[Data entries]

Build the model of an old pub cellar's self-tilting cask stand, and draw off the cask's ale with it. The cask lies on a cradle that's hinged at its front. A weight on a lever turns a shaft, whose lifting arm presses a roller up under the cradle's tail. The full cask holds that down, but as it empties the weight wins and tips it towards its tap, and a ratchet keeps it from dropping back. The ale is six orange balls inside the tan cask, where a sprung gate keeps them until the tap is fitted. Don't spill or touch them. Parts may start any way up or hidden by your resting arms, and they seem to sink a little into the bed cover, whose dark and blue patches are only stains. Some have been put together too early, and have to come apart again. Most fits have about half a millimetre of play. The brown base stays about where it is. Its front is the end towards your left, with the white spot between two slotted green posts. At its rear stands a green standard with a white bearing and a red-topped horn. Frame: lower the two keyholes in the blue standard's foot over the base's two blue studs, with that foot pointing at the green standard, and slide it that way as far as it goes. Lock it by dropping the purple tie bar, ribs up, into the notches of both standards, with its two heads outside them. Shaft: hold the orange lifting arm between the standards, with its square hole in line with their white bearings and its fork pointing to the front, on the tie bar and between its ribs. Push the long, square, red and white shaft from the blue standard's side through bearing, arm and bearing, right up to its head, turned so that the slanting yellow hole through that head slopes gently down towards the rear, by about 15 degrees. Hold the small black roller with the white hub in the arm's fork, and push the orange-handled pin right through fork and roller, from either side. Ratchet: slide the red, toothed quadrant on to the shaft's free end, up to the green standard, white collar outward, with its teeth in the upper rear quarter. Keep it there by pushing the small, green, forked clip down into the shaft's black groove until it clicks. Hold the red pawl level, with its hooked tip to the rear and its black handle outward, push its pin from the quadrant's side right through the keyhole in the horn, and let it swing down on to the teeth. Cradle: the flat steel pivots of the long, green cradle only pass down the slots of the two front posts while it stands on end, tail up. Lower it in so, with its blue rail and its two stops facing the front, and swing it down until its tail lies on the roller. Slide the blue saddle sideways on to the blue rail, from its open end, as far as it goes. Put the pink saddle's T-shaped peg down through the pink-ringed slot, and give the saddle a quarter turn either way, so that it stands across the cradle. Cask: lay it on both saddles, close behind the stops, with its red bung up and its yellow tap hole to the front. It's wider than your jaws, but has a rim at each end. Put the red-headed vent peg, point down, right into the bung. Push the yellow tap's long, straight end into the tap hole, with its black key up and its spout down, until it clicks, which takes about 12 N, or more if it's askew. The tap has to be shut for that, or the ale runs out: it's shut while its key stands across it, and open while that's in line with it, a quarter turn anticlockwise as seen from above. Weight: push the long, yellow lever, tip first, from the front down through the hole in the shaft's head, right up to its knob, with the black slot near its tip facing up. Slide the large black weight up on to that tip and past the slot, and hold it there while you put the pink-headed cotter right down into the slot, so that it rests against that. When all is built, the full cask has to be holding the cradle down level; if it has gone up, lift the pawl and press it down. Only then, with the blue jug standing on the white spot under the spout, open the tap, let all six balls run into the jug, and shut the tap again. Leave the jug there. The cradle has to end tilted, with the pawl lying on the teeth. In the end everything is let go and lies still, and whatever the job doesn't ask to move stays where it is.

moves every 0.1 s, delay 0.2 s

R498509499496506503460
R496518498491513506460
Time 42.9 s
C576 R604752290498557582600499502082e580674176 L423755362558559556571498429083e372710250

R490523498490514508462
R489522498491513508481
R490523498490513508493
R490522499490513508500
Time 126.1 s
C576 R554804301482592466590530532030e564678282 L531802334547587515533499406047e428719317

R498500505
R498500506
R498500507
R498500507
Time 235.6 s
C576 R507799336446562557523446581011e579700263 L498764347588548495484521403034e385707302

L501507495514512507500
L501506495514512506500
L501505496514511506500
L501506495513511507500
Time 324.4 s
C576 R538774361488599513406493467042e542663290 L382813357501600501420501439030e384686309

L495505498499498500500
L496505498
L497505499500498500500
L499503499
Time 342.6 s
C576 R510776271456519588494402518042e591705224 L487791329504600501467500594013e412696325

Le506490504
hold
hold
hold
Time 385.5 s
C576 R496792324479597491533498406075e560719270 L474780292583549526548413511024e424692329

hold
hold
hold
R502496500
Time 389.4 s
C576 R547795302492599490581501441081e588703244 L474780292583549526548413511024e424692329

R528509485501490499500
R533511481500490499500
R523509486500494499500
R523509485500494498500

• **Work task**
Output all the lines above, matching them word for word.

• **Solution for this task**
Build the model of an old pub cellar's self-tilting cask stand, and draw off the cask's ale with it. The cask lies on a cradle that's hinged at its front. A weight on a lever turns a shaft, whose lifting arm presses a roller up under the cradle's tail. The full cask holds that down, but as it empties the weight wins and tips it towards its tap, and a ratchet keeps it from dropping back. The ale is six orange balls inside the tan cask, where a sprung gate keeps them until the tap is fitted. Don't spill or touch them. Parts may start any way up or hidden by your resting arms, and they seem to sink a little into the bed cover, whose dark and blue patches are only stains. Some have been put together too early, and have to come apart again. Most fits have about half a millimetre of play. The brown base stays about where it is. Its front is the end towards your left, with the white spot between two slotted green posts. At its rear stands a green standard with a white bearing and a red-topped horn. Frame: lower the two keyholes in the blue standard's foot over the base's two blue studs, with that foot pointing at the green standard, and slide it that way as far as it goes. Lock it by dropping the purple tie bar, ribs up, into the notches of both standards, with its two heads outside them. Shaft: hold the orange lifting arm between the standards, with its square hole in line with their white bearings and its fork pointing to the front, on the tie bar and between its ribs. Push the long, square, red and white shaft from the blue standard's side through bearing, arm and bearing, right up to its head, turned so that the slanting yellow hole through that head slopes gently down towards the rear, by about 15 degrees. Hold the small black roller with the white hub in the arm's fork, and push the orange-handled pin right through fork and roller, from either side. Ratchet: slide the red, toothed quadrant on to the shaft's free end, up to the green standard, white collar outward, with its teeth in the upper rear quarter. Keep it there by pushing the small, green, forked clip down into the shaft's black groove until it clicks. Hold the red pawl level, with its hooked tip to the rear and its black handle outward, push its pin from the quadrant's side right through the keyhole in the horn, and let it swing down on to the teeth. Cradle: the flat steel pivots of the long, green cradle only pass down the slots of the two front posts while it stands on end, tail up. Lower it in so, with its blue rail and its two stops facing the front, and swing it down until its tail lies on the roller. Slide the blue saddle sideways on to the blue rail, from its open end, as far as it goes. Put the pink saddle's T-shaped peg down through the pink-ringed slot, and give the saddle a quarter turn either way, so that it stands across the cradle. Cask: lay it on both saddles, close behind the stops, with its red bung up and its yellow tap hole to the front. It's wider than your jaws, but has a rim at each end. Put the red-headed vent peg, point down, right into the bung. Push the yellow tap's long, straight end into the tap hole, with its black key up and its spout down, until it clicks, which takes about 12 N, or more if it's askew. The tap has to be shut for that, or the ale runs out: it's shut while its key stands across it, and open while that's in line with it, a quarter turn anticlockwise as seen from above. Weight: push the long, yellow lever, tip first, from the front down through the hole in the shaft's head, right up to its knob, with the black slot near its tip facing up. Slide the large black weight up on to that tip and past the slot, and hold it there while you put the pink-headed cotter right down into the slot, so that it rests against that. When all is built, the full cask has to be holding the cradle down level; if it has gone up, lift the pawl and press it down. Only then, with the blue jug standing on the white spot under the spout, open the tap, let all six balls run into the jug, and shut the tap again. Leave the jug there. The cradle has to end tilted, with the pawl lying on the teeth. In the end everything is let go and lies still, and whatever the job doesn't ask to move stays where it is.

moves every 0.1 s, delay 0.2 s

R498509499496506503460
R496518498491513506460
Time 42.9 s
C576 R604752290498557582600499502082e580674176 L423755362558559556571498429083e372710250

R490523498490514508462
R489522498491513508481
R490523498490513508493
R490522499490513508500
Time 126.1 s
C576 R554804301482592466590530532030e564678282 L531802334547587515533499406047e428719317

R498500505
R498500506
R498500507
R498500507
Time 235.6 s
C576 R507799336446562557523446581011e579700263 L498764347588548495484521403034e385707302

L501507495514512507500
L501506495514512506500
L501505496514511506500
L501506495513511507500
Time 324.4 s
C576 R538774361488599513406493467042e542663290 L382813357501600501420501439030e384686309

L495505498499498500500
L496505498
L497505499500498500500
L499503499
Time 342.6 s
C576 R510776271456519588494402518042e591705224 L487791329504600501467500594013e412696325

Le506490504
hold
hold
hold
Time 385.5 s
C576 R496792324479597491533498406075e560719270 L474780292583549526548413511024e424692329

hold
hold
hold
R502496500
Time 389.4 s
C576 R547795302492599490581501441081e588703244 L474780292583549526548413511024e424692329

R528509485501490499500
R533511481500490499500
R523509486500494499500
R523509485500494498500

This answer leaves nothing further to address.